Elara POV:
Sleep was a luxury I couldn't afford.
The sounds from Dante's bedroom next door-a soft murmur of voices, a low laugh from Sofia-were a constant, torturous reminder of my new reality.
I slipped out of my room and onto the balcony, the cold night air a welcome shock to my system. I lit my second-ever cigarette, the acrid smoke a punishment and a release. The tiny orange ember glowed in the dark, a solitary star in my private universe of pain.
The sun was just beginning to bleed purple and pink into the sky when I saw her. Sofia emerged from Dante's bedroom, wrapped in one of his silk robes, a radiant, satisfied smile on her face.

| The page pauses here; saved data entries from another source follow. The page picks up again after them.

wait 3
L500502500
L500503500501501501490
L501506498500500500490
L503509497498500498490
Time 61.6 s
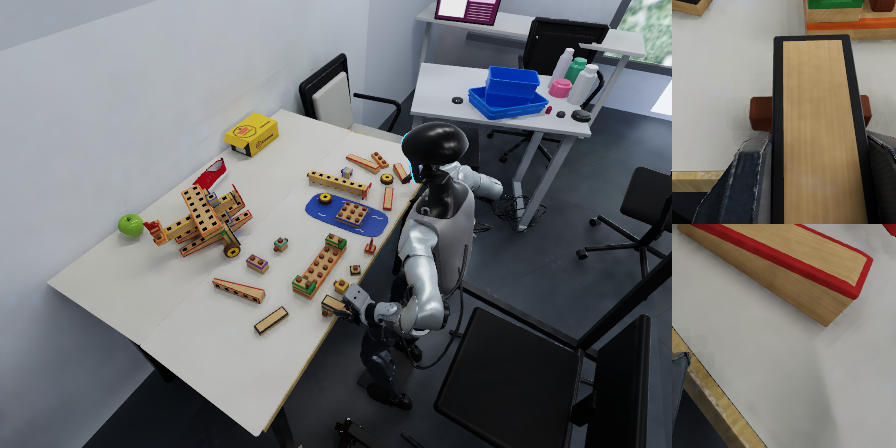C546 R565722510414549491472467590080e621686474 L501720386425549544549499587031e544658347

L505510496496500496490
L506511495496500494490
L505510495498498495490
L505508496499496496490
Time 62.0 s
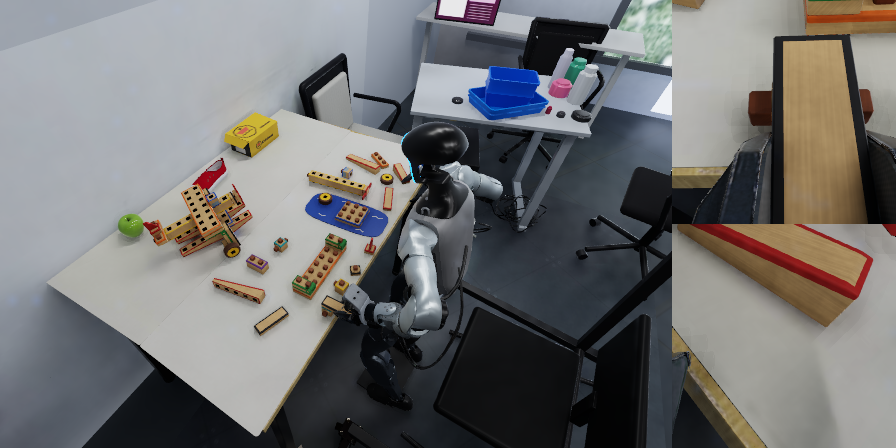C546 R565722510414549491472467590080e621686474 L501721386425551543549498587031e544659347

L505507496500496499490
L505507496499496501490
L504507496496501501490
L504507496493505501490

She looked like the cat that got the cream.
I, on the other hand, looked like something the cat had dragged in-hollow-eyed and exhausted.
"Oh, Elara, you're up early," she chirped, her happiness a sharp sting.

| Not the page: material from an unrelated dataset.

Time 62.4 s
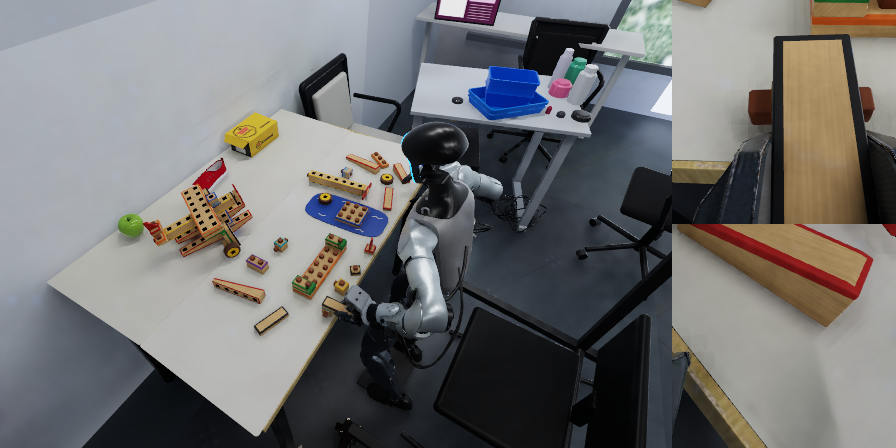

She leaned against the railing beside me, stretching luxuriously. "I was just asking Dante what he wants to do for his birthday party. He's impossible to pin down. Do you think he'd prefer the beach house or something more formal?"
A memory, sharp and unwelcome, pierced through my exhaustion. A rainy afternoon years ago, huddled under an umbrella with Dante.
"Our birthdays," he'd said, his voice a low rumble against my ear, "will always be celebrated at the beach house. Just the two of us."
Just the two of us.
The words echoed in the hollow space where my heart should have been.
Before I could answer Sofia, he was there. Dante, dressed in a sharp suit, his eyes only for his fiancée. He placed a kiss on her temple, his hand possessively on her waist. He didn't even acknowledge me.
"I need to leave," I mumbled, desperate to escape the suffocating display of affection.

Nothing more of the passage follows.